Friday, December 15, 2006

You Might Be the Reason For My Christmas Loathing

Christmas is not my favorite time of the year. I love getting together with friends and relatives to celebrate the birthday of Christ but today is seems more about giving people presents we can't afford and they don't really need after spending the past month packed cheek to jowl in large malls fighting over the most popular present of the year according to some group out east. The meaning has been lost.
This is what I tell people but privately, there is another darker more sinister reason. I can't stand being so close to so many of you! You know whom I am talking to.

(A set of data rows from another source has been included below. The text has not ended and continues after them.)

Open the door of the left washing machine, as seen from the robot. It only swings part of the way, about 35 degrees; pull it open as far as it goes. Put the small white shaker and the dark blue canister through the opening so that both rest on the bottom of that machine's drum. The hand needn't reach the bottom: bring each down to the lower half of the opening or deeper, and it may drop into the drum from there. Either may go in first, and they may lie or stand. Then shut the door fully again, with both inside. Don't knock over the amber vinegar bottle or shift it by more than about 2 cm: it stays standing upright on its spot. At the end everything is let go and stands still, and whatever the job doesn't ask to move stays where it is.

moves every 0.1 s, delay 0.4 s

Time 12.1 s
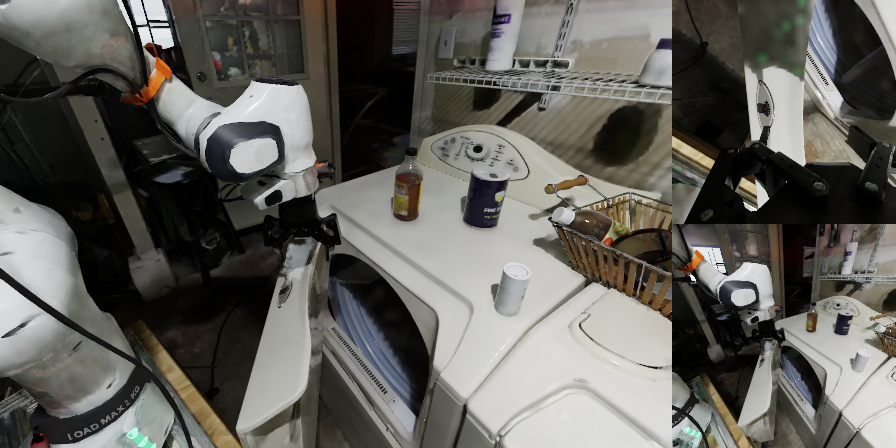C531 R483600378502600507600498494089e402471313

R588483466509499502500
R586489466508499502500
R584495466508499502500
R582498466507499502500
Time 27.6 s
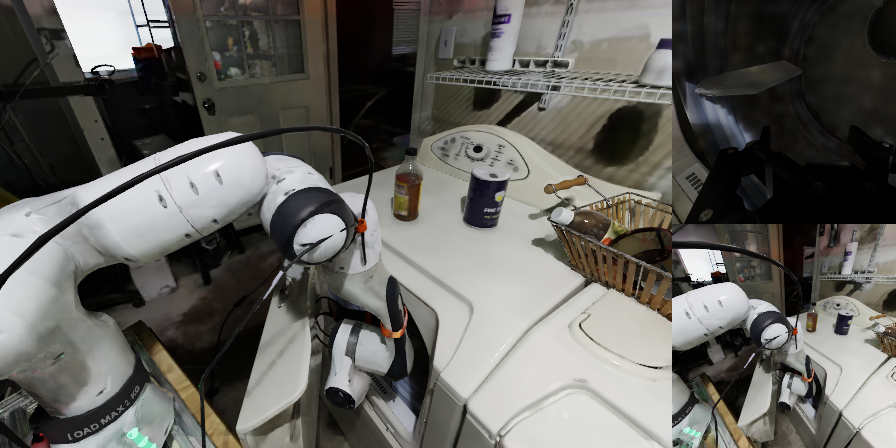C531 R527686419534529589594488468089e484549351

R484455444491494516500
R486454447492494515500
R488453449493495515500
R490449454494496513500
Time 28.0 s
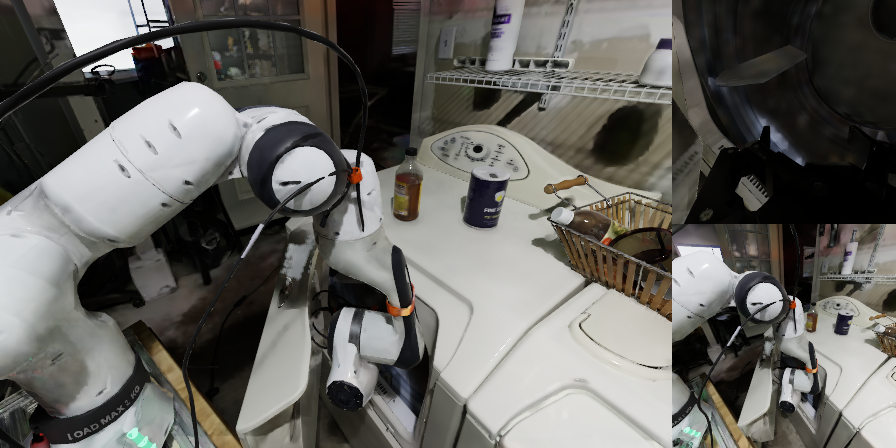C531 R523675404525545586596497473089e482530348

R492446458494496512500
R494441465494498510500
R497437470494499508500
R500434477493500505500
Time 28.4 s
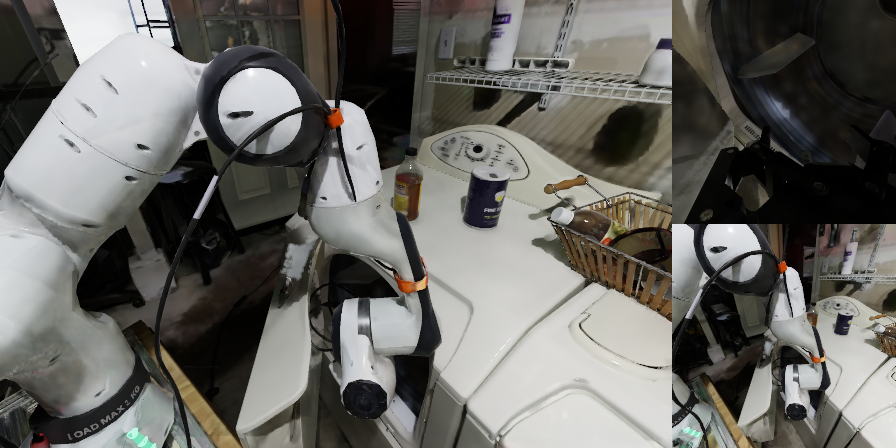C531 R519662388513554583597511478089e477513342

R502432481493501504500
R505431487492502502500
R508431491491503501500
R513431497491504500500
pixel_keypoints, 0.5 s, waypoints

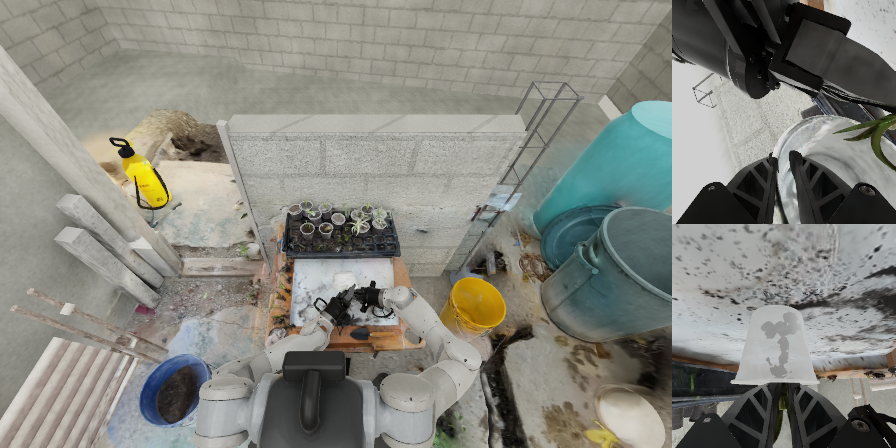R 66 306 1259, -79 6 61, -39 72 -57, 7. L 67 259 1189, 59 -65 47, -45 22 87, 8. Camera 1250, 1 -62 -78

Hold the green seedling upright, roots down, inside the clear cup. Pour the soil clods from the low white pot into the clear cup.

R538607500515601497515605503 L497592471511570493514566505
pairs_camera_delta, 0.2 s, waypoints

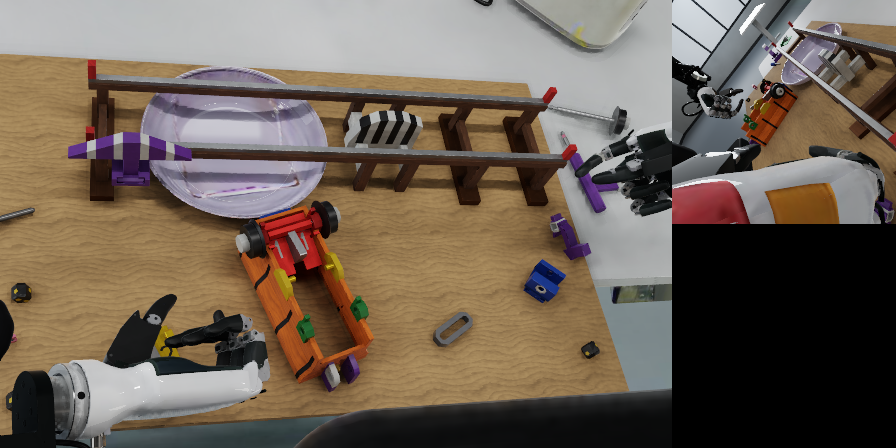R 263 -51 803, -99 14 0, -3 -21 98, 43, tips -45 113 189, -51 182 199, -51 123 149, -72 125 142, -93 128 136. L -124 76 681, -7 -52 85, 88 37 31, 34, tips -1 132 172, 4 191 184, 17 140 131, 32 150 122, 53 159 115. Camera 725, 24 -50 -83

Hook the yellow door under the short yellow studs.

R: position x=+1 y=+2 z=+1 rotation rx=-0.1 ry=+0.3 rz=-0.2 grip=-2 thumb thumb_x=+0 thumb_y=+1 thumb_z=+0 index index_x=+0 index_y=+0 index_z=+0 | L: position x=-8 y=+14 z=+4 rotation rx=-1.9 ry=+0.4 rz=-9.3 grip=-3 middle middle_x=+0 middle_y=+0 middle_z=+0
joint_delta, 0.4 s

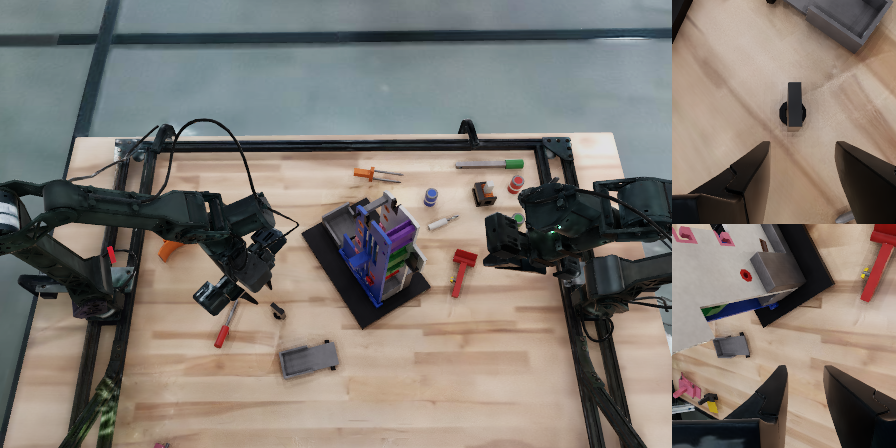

I'm talking about you Mr. Senile Man, who has long ago lost the ability to realize that you are blocking the aisle creating a huge traffic jam as you ponder over the labeling on two similar products.

I'm talking about you Mrs. Oblivious, who leaves her cart in the middle of the aisle to run down a different aisle for who knows what and then gives me hate barbs when I push it to one side so that I can get by. I see you everywhere and you are never paying attention to who is around you. You have no sense whatsoever.

I'm talking to you the Reunion Family, who feels the need to stand in the middle of the crowded mall corridor to catch up on your pasts while people bump your shoulders and try to squeeze by.

I'm talking to you Mr. Wrong Way, who can't seem to figure out that 99% of us walk on the right hand side of the corridor and tries to walk against everybody else and then plays chicken with me who not only out weighs you but is a foot taller. You're lucky I didn't knock you on your butt.

I'm talking to you Ms. Snooty Clerk, who walks away from the cash register in which I have been standing for ten minutes with money in hand to show somebody who just walked up where the cookware was even though I happened to be standing in the clothing department. Then to top it off, instead of hustling right back, you stop half way and start rearranging clothes on a rack instead of helping the waiting customers.

I'm talking to you Mrs. Can't Walk who sits in your car waiting for someone to get all their packages, kids, etc into their car and back out of the space so that you can park your big ass SUV into the tiny spot, meanwhile tying up traffic that can't get around you. I really did enjoy it when you followed me to my car twice, watched me slowly unload my packages into my car and then watched me smile as I walked past you towards the store again. I hope I ruined your day.

I'm talking to you the Gaggle Group, who can't walk anywhere unless they walk side by side taking up as much real estate as possible and not letting those of us who don't want to die of old age in some mall pass you by and get where we want to go.

I'm talking to you Negligent Parent, who thinks acceptable parenting is letting your children roam unattended, half dressed, in the mall getting high on sugary drinks and running into people and other more breakable objects. Not to mention that you are teaching your children, when they are with you where they belong, that the meaning of Christmas is how much you can buy with your limited resources.

I'm talking to you Mr. Poor Parker, who can't figure out the object of parking is to put your car between the lines and not straddling them causing me to maybe ding the crap our of your vehicle while trying to squeeze into my car that I left with a good two feet between the car and the lines on either side. Or even worse, you park your car next to the 'No Parking' sign as you dash into the store causing pedestrians to almost get run over because oncoming traffic can now no longer see them until they are in the middle of the road.

I'm talking to you the Light Family, who seems to think that Christmas is about cramming as many electrically lighted objects into your front yard as possible to outdo the Jones' and fool people into thinking that you are holier than thou. Instead of being all about yourself, why don't you save the time and money by working in a soup kitchen or giving to those without. In the very least, just decorate with something that doesn't scream, I need something large, lighted and extremely gaudy to help me celebrate Christmas!

I'm talking to you Mr. Poor Driver, who seems to think that in order to get your shopping done on time you must drive at excessive speeds, tailgate, weave in and out of traffic, not wait your turn at four way stops, cut people off on foot and in cars in your haste to nab a parking spot and otherwise just break most rules of the road.

Finally, I'm talking to you Mrs. Popularity, who has to spend the entire day talking on your cell phone, turning yourself into Mrs. Oblivious and Mr. Poor Driver. I don't care what you are doing for dinner, how long has it been since the last time that you spoke, where you just nabbed something 25% off, or whether Johnny would like the red or blue one. I just want you to pay attention to the world for a second, pay the dang cashier and let the rest of us get in our cars and drive safely home.

In a world where Christmas was done right, all shopping would be done online, delivered to your door and the time between Thanksgiving and Christmas would be spent together celebrating the birth of a king.